Nayland Smith stood up abruptly and began to pace the room, leaving
great trails of blue-gray smoke behind him.
"Your story is sufficiently interesting, Inspector," he declared,
"even to divert my mind from the eternal contemplation of the
Fu-Manchu problem. This would appear to be distinctly a case of an
'astral bell' such as we sometimes hear of in India."
"It was Stevens," continued Weymouth, "who found Mr. Maddison. He
(Stevens) had been out on business connected with the household
arrangements, and at about eleven o'clock he returned, letting himself
in with a key. There was a light in the library, and getting no
response to his knocking, Stevens entered. He found his master sitting
bolt upright in a chair, clutching the arms with rigid fingers and
staring straight before him with a look of such frightful horror on
his face, that Stevens positively ran from the room and out of the
house. Mr. Maddison was stone dead. When a doctor, who lives at no
great distance away, came and examined him, he could find no trace of
violence whatever; he had apparently died of fright, to judge from the
expression on his face."
"Anything else?"
"Only this: I learnt, indirectly, that the last member of the Quaker
family to occupy the house had apparently witnessed the apparition,
which had led to his vacating the place.

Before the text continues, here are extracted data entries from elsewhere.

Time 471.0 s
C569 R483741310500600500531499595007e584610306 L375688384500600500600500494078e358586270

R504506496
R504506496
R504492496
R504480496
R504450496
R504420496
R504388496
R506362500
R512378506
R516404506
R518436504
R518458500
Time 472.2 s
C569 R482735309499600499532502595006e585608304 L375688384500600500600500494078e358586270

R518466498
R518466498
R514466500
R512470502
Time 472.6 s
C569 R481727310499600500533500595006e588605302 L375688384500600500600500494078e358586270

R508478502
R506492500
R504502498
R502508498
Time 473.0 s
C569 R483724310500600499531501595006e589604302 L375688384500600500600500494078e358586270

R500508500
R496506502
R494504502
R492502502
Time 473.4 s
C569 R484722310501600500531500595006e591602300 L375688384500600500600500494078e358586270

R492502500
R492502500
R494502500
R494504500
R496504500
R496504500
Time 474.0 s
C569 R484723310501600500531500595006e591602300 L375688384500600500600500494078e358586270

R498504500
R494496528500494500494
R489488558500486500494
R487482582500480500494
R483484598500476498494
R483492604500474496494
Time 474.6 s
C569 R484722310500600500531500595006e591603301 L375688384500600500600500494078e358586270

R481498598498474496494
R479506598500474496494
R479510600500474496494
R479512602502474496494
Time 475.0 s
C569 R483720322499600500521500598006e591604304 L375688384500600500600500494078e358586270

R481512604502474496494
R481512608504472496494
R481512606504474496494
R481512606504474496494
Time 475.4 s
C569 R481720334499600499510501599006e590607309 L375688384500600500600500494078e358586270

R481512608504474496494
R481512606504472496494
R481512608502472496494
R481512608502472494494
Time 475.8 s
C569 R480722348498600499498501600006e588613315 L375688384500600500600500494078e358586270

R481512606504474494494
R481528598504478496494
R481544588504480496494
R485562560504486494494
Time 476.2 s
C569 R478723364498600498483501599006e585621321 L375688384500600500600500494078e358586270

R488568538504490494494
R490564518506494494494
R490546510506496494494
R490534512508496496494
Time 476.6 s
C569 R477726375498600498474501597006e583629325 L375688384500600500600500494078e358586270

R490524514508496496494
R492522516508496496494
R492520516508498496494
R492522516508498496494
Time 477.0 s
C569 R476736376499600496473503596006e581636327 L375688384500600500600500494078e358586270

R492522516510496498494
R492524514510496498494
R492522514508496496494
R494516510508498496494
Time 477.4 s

I got the story from the wife
of a man who had been employed as gardener there at that time. The
apparition--which he witnessed in the hallway, if I remember rightly--
took the form of a sort of luminous hand clutching a long, curved
knife."
"Oh, Heavens!" cried Smith, and laughed shortly; "that's quite in
order!"
"This gentleman told no one of the occurrence until after he had left
the house, no doubt in order that the place should not acquire an evil
reputation. Most of the original furniture remained, and Mr. Maddison
took the house furnished. I don't think there can be any doubt that
what killed him was fear at seeing a repetition--"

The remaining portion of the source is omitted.